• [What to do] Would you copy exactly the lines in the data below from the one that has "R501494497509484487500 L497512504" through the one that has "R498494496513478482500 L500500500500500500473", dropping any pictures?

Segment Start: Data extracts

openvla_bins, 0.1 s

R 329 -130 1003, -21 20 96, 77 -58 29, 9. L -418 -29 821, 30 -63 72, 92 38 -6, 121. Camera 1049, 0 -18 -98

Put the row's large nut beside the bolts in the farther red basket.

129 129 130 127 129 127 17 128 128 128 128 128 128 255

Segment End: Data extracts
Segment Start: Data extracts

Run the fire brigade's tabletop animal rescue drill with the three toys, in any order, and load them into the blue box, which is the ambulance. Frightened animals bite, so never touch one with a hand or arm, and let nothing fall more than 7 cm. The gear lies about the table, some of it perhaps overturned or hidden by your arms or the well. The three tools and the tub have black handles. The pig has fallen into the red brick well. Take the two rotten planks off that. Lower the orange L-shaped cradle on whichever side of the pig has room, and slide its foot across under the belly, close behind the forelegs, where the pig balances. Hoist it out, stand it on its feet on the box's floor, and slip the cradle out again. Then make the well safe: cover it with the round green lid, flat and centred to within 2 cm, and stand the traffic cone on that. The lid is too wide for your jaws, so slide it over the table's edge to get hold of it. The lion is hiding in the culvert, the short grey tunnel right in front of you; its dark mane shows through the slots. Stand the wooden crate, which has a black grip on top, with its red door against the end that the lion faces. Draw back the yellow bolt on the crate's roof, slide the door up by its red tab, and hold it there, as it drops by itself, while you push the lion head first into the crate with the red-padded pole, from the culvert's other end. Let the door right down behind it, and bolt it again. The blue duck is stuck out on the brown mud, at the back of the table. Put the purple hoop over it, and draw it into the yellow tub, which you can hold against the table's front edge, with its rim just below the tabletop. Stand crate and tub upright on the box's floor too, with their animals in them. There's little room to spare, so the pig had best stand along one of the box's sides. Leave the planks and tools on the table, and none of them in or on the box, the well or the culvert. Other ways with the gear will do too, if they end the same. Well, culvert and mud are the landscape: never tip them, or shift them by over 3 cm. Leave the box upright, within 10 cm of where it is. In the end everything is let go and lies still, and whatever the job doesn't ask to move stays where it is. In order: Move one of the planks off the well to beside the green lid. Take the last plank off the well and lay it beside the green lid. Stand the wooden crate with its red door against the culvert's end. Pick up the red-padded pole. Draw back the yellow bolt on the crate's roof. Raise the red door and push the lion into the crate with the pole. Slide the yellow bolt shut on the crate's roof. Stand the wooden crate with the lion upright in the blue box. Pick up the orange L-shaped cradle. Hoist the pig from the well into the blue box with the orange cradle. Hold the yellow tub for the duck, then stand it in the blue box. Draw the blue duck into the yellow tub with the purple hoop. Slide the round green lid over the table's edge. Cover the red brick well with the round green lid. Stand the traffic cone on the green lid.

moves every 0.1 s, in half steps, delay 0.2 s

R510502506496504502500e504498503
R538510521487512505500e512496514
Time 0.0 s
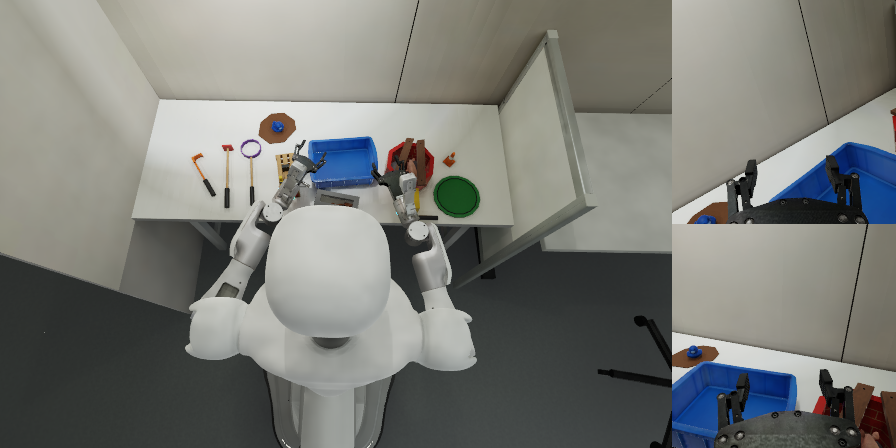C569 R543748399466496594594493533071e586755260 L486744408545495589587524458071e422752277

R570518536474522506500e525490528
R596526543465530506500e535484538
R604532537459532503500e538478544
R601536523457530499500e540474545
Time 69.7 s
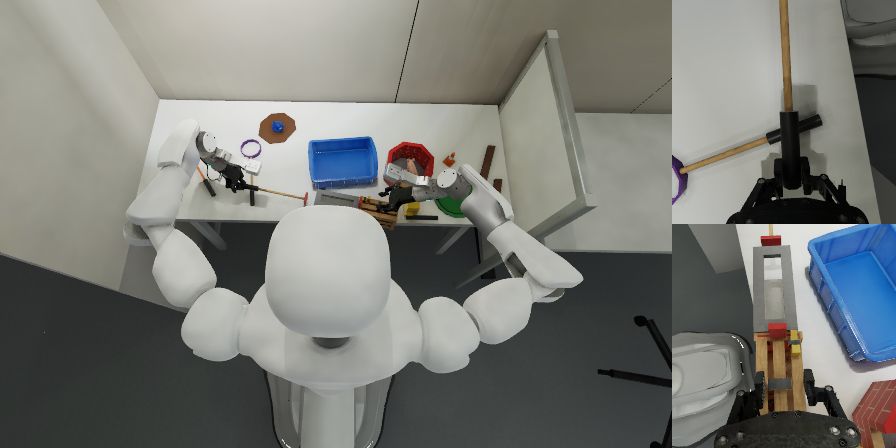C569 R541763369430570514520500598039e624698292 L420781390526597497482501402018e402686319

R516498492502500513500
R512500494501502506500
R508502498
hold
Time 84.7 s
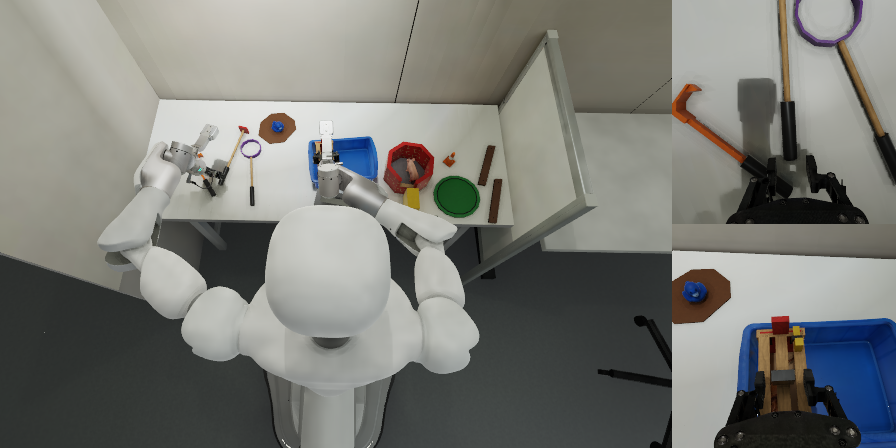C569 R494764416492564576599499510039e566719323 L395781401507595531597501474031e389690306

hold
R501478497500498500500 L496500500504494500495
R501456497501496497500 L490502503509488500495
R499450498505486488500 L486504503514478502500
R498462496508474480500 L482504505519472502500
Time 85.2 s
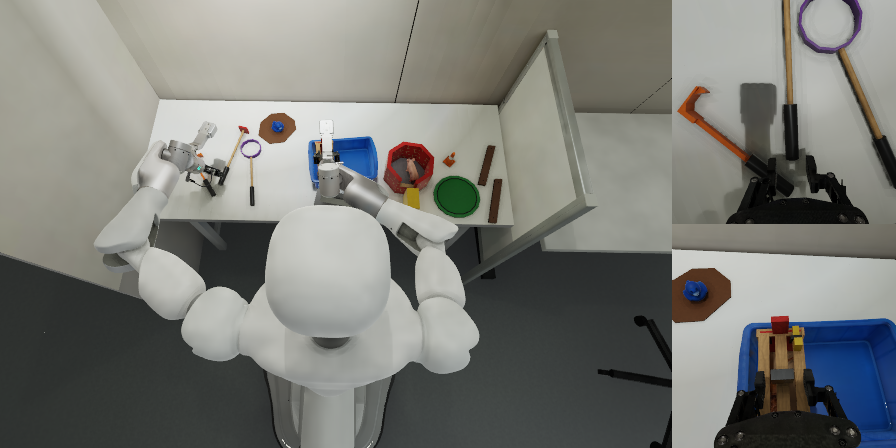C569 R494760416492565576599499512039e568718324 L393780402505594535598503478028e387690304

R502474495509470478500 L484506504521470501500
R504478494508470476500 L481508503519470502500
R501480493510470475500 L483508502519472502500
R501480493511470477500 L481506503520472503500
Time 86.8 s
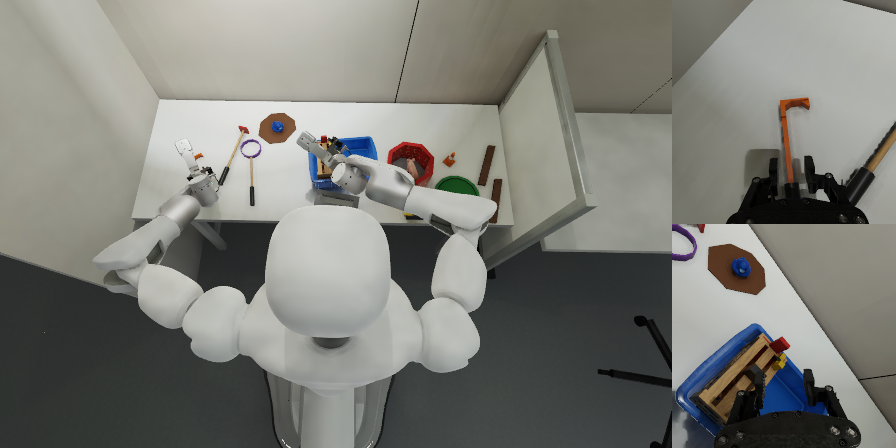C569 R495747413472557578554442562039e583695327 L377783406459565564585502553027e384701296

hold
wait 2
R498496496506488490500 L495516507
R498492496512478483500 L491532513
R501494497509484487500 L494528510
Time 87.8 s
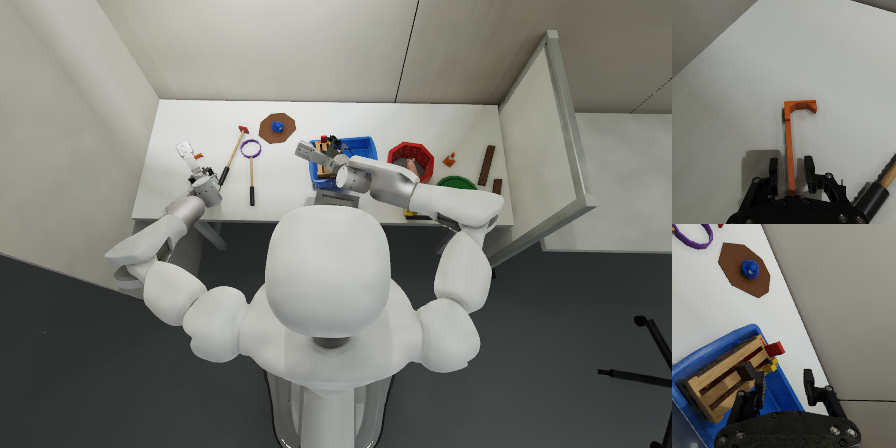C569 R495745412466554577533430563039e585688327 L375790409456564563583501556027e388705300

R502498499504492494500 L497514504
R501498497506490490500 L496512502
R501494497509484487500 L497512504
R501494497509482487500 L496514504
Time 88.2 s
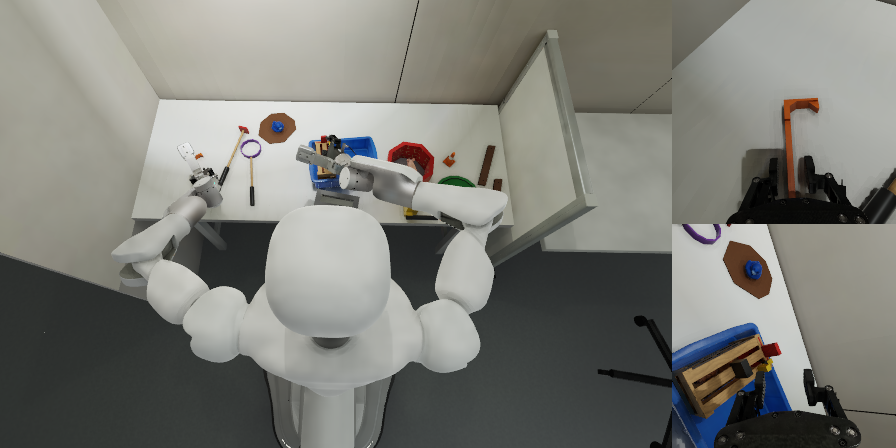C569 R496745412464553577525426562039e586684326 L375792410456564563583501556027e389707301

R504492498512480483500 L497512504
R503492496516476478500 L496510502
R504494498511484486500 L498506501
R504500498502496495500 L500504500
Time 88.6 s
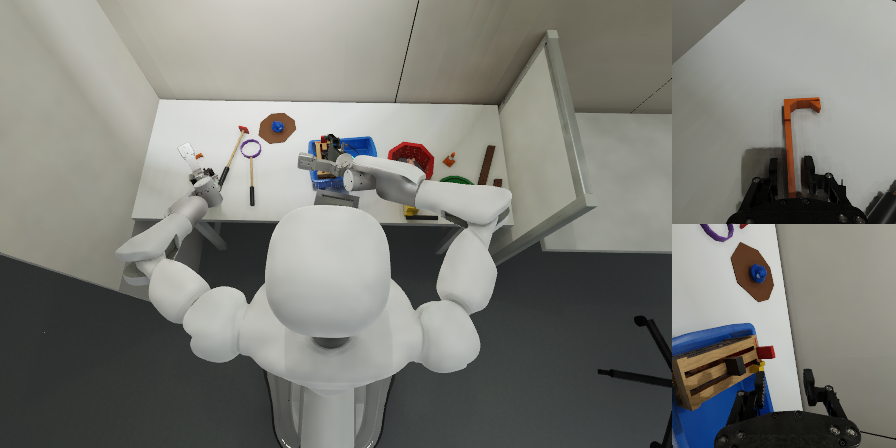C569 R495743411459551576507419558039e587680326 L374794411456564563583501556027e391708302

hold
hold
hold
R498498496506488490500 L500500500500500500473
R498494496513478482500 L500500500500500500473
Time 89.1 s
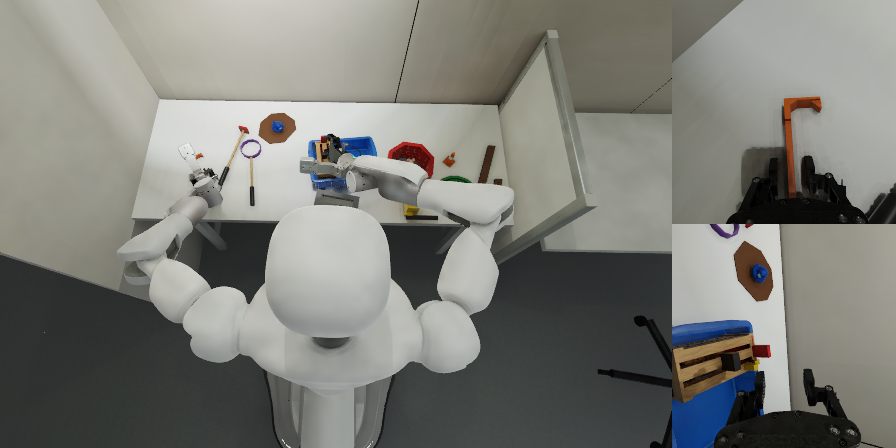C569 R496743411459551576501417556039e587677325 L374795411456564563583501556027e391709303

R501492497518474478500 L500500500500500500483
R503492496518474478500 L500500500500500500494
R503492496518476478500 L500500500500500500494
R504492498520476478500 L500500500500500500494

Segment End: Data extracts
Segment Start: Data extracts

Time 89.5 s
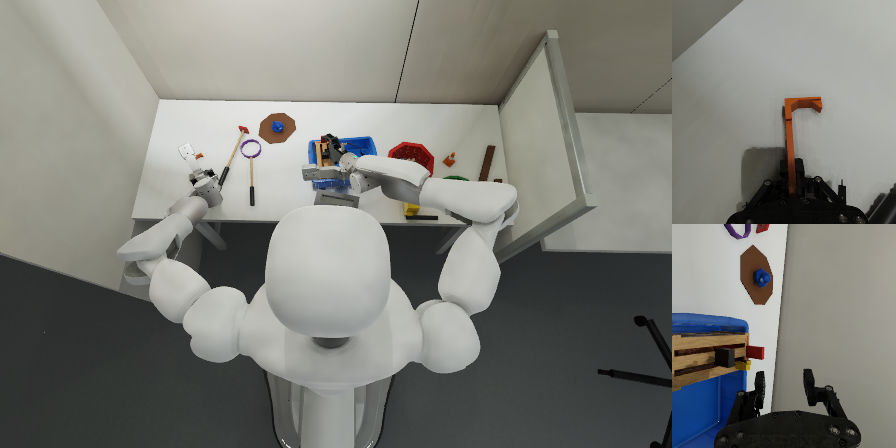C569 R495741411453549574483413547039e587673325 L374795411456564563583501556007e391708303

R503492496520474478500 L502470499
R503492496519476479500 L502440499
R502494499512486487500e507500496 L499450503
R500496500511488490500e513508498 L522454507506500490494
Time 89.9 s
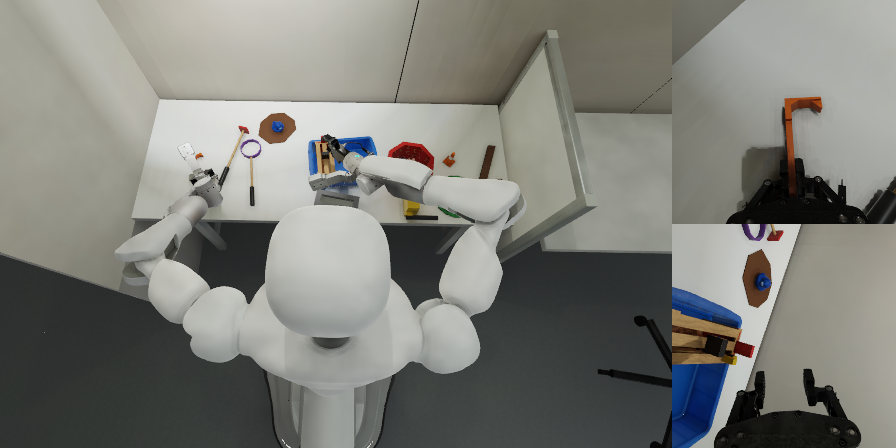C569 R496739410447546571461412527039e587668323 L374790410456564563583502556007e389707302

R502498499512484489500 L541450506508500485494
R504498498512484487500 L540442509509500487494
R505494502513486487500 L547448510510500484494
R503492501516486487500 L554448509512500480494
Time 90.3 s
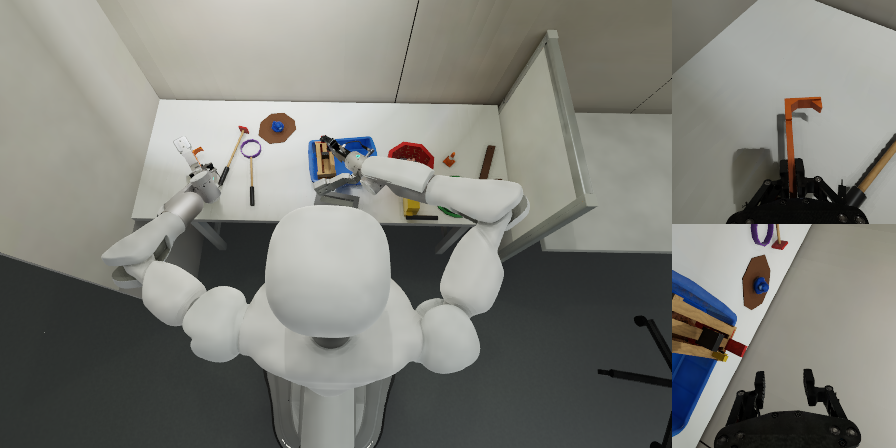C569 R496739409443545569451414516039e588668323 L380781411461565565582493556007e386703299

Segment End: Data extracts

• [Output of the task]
R501494497509484487500 L497512504
R501494497509482487500 L496514504
Time 88.2 s
C569 R496745412464553577525426562039e586684326 L375792410456564563583501556027e389707301

R504492498512480483500 L497512504
R503492496516476478500 L496510502
R504494498511484486500 L498506501
R504500498502496495500 L500504500
Time 88.6 s
C569 R495743411459551576507419558039e587680326 L374794411456564563583501556027e391708302

hold
hold
hold
R498498496506488490500 L500500500500500500473
R498494496513478482500 L500500500500500500473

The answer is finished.